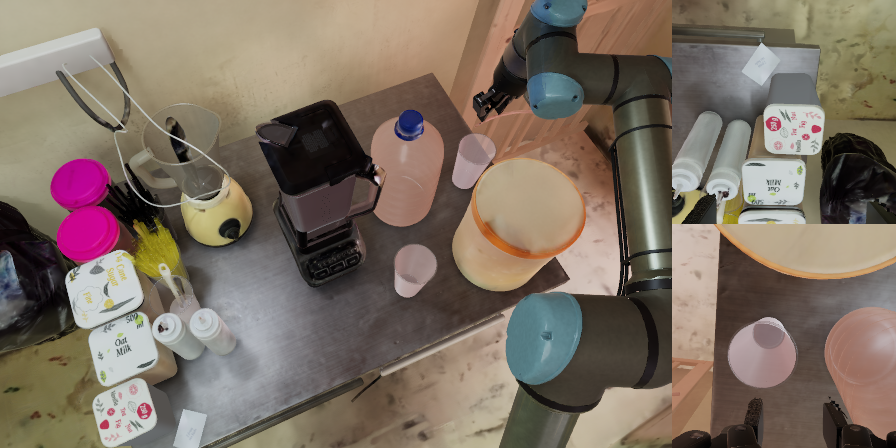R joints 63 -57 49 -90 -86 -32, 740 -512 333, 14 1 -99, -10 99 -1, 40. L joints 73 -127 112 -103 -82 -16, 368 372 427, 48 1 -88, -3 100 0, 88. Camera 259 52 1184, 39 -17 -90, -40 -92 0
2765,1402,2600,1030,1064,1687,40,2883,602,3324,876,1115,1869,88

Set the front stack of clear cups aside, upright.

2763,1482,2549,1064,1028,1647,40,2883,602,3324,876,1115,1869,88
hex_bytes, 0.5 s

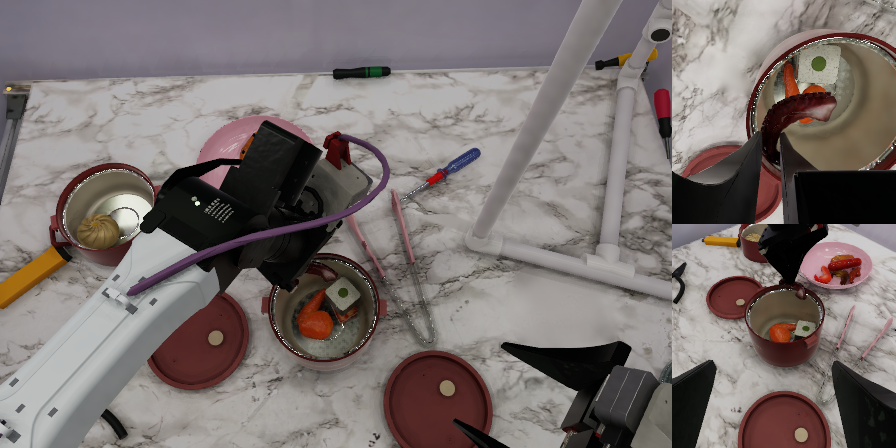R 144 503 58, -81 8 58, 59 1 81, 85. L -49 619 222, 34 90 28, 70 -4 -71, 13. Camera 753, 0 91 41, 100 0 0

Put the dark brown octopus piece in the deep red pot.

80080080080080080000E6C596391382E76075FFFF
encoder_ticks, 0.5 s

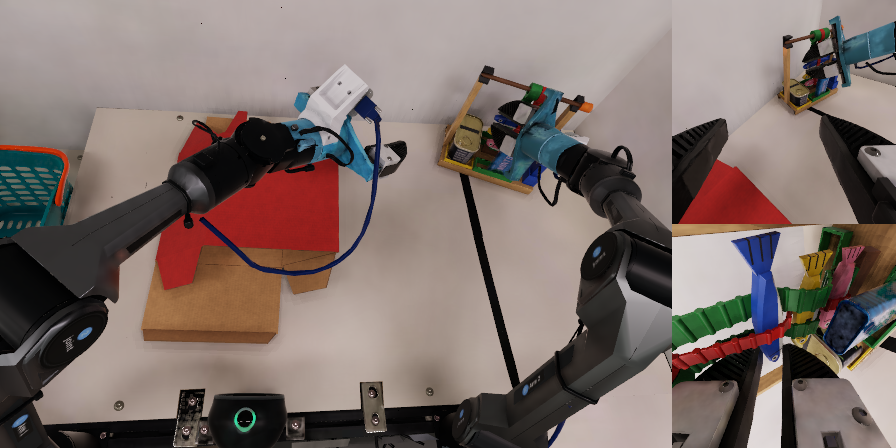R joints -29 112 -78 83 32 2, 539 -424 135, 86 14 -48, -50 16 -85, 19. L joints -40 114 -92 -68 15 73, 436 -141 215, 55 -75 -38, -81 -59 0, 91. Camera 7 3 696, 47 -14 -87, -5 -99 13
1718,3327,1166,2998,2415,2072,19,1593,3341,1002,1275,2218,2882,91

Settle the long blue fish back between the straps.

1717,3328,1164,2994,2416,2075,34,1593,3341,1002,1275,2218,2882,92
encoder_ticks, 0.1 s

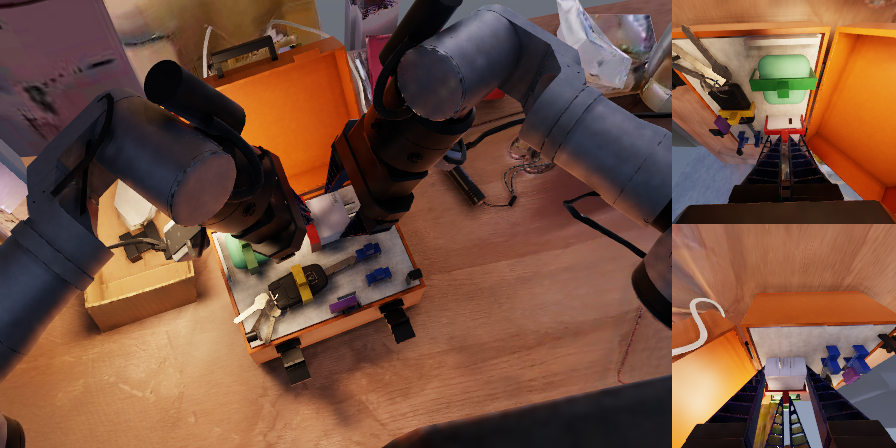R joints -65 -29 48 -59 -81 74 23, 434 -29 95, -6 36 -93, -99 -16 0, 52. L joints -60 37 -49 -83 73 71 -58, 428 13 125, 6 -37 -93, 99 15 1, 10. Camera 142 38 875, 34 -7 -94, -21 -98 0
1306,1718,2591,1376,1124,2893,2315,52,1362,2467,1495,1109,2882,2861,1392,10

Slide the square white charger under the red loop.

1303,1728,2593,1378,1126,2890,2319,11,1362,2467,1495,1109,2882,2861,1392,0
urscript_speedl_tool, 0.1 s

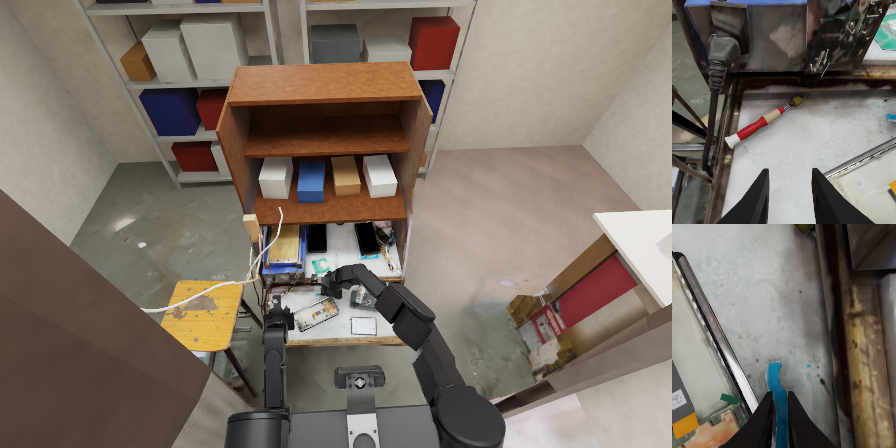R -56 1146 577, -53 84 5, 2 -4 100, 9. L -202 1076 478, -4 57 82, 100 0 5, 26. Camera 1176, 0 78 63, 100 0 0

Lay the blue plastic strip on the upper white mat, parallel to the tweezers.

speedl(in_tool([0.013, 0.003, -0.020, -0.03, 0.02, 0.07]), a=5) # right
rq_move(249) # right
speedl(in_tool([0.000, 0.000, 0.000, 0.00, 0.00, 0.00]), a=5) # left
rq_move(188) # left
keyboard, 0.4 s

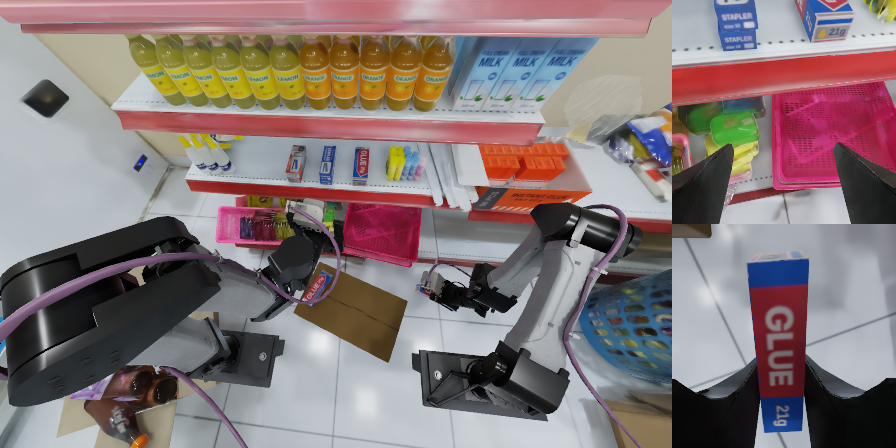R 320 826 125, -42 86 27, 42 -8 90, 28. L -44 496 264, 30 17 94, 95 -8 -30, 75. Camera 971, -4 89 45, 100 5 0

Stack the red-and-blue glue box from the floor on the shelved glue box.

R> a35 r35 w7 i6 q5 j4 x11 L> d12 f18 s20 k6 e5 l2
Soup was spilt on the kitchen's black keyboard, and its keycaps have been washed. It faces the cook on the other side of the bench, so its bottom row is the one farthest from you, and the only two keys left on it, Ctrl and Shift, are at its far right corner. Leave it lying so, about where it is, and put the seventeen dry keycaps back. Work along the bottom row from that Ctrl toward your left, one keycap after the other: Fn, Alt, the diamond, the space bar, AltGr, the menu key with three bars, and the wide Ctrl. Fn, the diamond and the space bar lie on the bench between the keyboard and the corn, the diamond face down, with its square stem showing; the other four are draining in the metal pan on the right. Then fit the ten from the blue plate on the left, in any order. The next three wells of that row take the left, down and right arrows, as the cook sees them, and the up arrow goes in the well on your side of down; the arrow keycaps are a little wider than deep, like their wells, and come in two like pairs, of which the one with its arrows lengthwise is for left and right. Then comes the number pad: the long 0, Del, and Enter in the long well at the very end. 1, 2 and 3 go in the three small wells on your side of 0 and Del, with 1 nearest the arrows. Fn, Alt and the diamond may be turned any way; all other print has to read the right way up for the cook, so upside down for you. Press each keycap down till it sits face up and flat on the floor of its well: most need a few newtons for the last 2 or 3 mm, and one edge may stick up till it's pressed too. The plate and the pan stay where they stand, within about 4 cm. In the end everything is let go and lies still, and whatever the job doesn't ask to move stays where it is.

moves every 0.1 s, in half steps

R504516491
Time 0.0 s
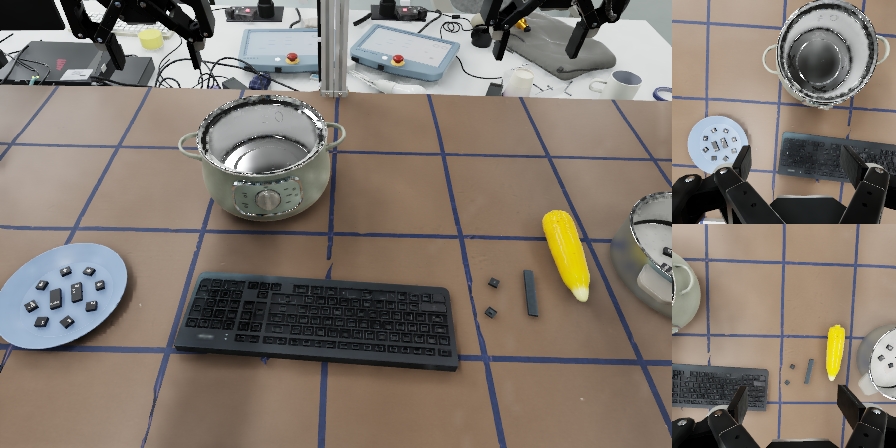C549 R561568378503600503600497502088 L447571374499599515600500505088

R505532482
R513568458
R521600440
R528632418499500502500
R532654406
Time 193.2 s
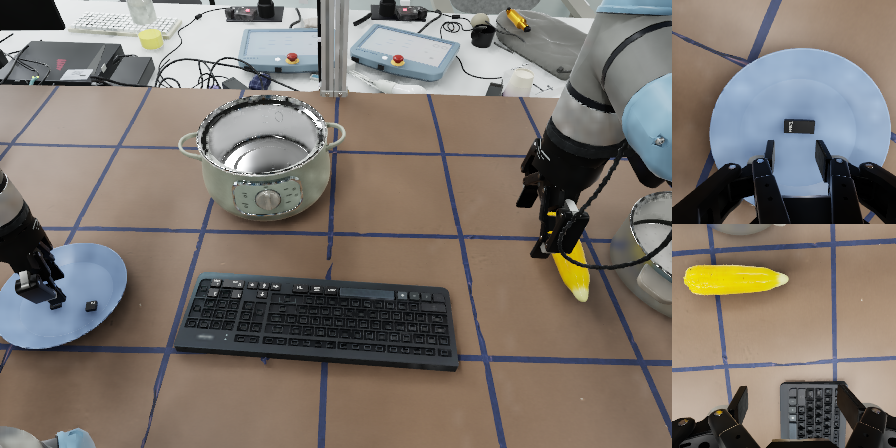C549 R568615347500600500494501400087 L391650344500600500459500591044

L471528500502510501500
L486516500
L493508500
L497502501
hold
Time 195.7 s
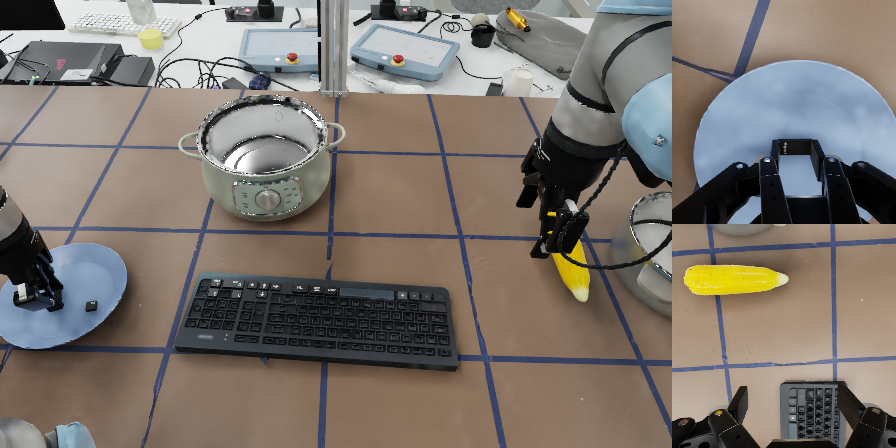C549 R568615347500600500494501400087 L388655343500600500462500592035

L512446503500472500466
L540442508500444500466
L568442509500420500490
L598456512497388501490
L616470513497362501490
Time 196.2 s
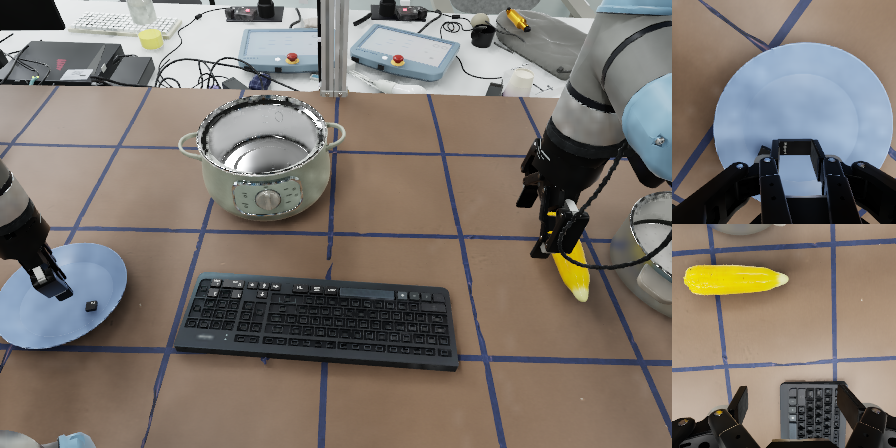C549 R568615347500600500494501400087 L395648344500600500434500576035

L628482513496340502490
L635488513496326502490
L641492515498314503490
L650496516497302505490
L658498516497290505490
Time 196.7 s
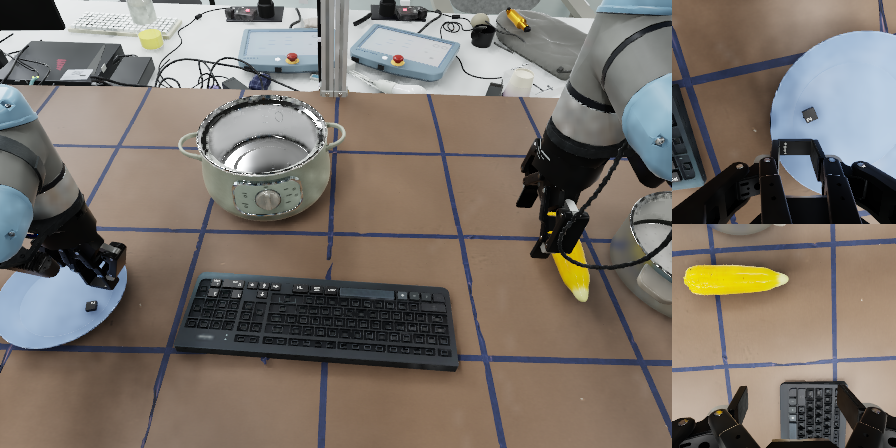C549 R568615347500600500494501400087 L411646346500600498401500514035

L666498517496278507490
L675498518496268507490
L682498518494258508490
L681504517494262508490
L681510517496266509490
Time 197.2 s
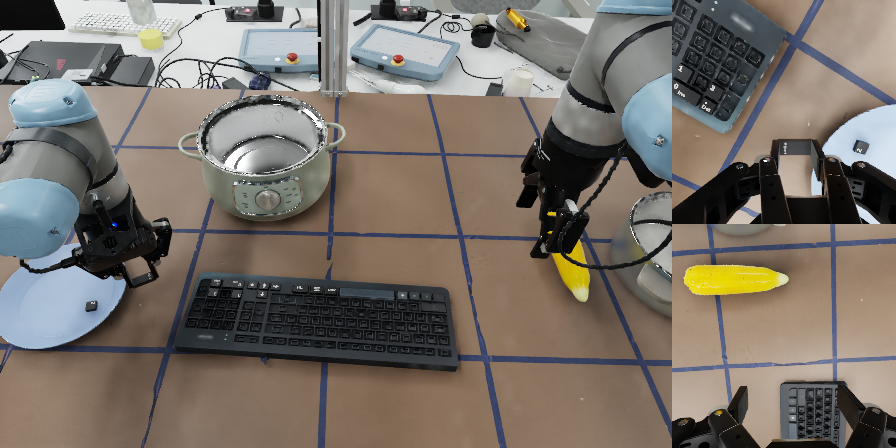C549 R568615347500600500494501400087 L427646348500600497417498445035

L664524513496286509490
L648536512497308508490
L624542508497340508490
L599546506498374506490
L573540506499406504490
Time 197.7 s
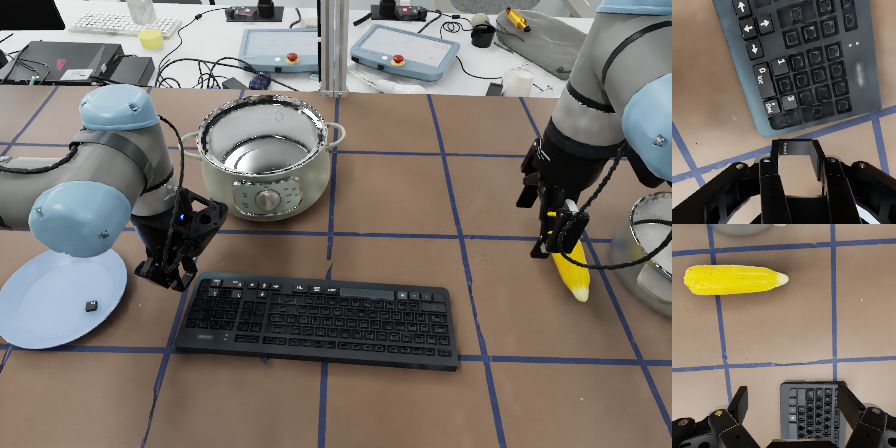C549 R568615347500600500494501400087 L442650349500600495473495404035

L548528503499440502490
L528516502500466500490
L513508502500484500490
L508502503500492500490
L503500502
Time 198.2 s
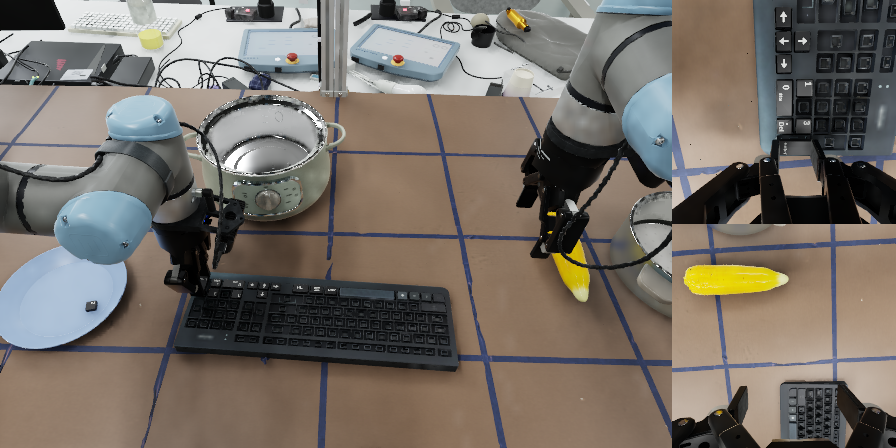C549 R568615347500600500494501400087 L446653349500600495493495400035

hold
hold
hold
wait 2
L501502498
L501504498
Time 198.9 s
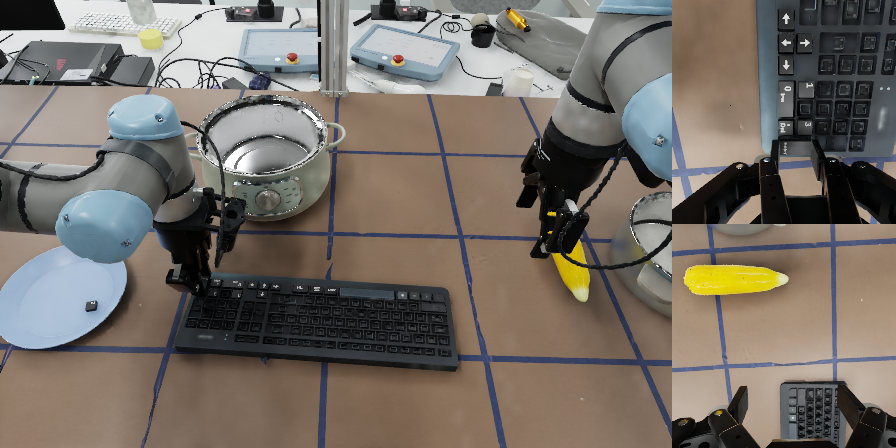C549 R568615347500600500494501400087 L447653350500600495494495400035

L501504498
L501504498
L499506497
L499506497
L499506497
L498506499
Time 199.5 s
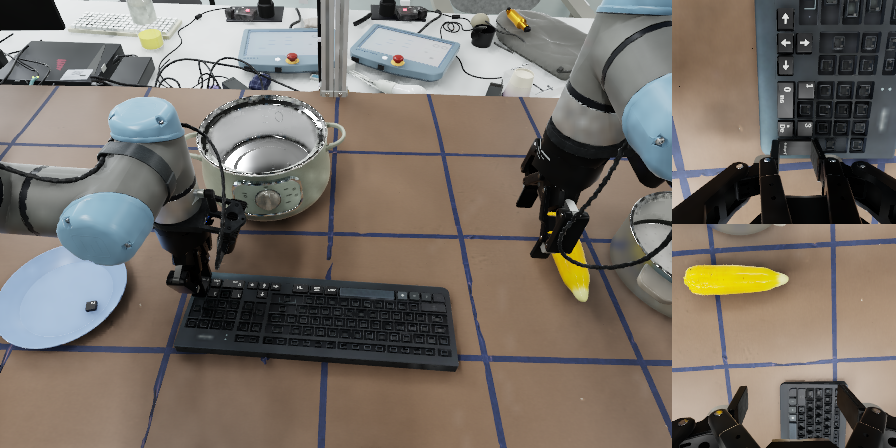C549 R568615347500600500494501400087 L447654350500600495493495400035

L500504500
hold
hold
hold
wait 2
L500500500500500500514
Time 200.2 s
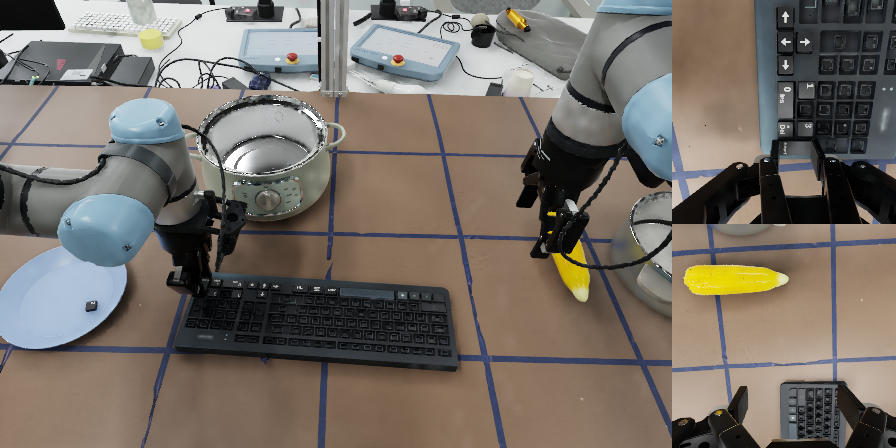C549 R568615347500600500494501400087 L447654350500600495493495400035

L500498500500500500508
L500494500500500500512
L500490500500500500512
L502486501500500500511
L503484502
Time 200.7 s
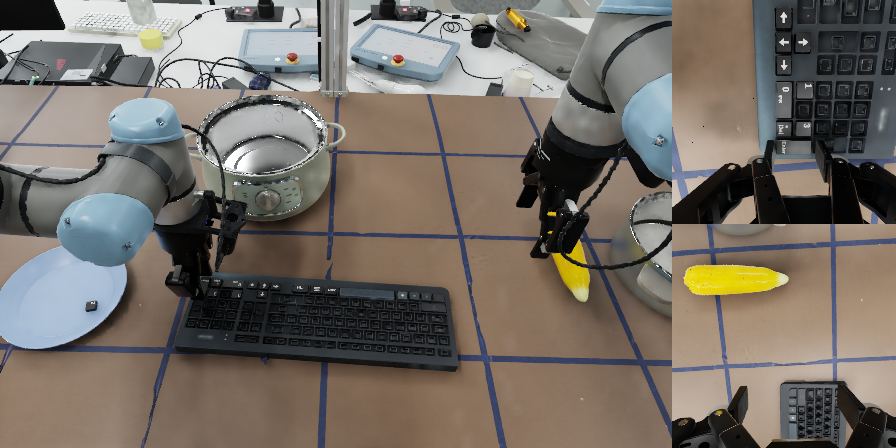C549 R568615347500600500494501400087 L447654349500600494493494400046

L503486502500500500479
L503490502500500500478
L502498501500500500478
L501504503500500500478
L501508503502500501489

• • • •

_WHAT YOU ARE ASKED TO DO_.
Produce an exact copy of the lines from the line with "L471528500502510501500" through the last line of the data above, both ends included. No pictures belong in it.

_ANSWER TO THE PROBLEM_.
L471528500502510501500
L486516500
L493508500
L497502501
hold
Time 195.7 s
C549 R568615347500600500494501400087 L388655343500600500462500592035

L512446503500472500466
L540442508500444500466
L568442509500420500490
L598456512497388501490
L616470513497362501490
Time 196.2 s
C549 R568615347500600500494501400087 L395648344500600500434500576035

L628482513496340502490
L635488513496326502490
L641492515498314503490
L650496516497302505490
L658498516497290505490
Time 196.7 s
C549 R568615347500600500494501400087 L411646346500600498401500514035

L666498517496278507490
L675498518496268507490
L682498518494258508490
L681504517494262508490
L681510517496266509490
Time 197.2 s
C549 R568615347500600500494501400087 L427646348500600497417498445035

L664524513496286509490
L648536512497308508490
L624542508497340508490
L599546506498374506490
L573540506499406504490
Time 197.7 s
C549 R568615347500600500494501400087 L442650349500600495473495404035

L548528503499440502490
L528516502500466500490
L513508502500484500490
L508502503500492500490
L503500502
Time 198.2 s
C549 R568615347500600500494501400087 L446653349500600495493495400035

hold
hold
hold
wait 2
L501502498
L501504498
Time 198.9 s
C549 R568615347500600500494501400087 L447653350500600495494495400035

L501504498
L501504498
L499506497
L499506497
L499506497
L498506499
Time 199.5 s
C549 R568615347500600500494501400087 L447654350500600495493495400035

L500504500
hold
hold
hold
wait 2
L500500500500500500514
Time 200.2 s
C549 R568615347500600500494501400087 L447654350500600495493495400035

L500498500500500500508
L500494500500500500512
L500490500500500500512
L502486501500500500511
L503484502
Time 200.7 s
C549 R568615347500600500494501400087 L447654349500600494493494400046

L503486502500500500479
L503490502500500500478
L502498501500500500478
L501504503500500500478
L501508503502500501489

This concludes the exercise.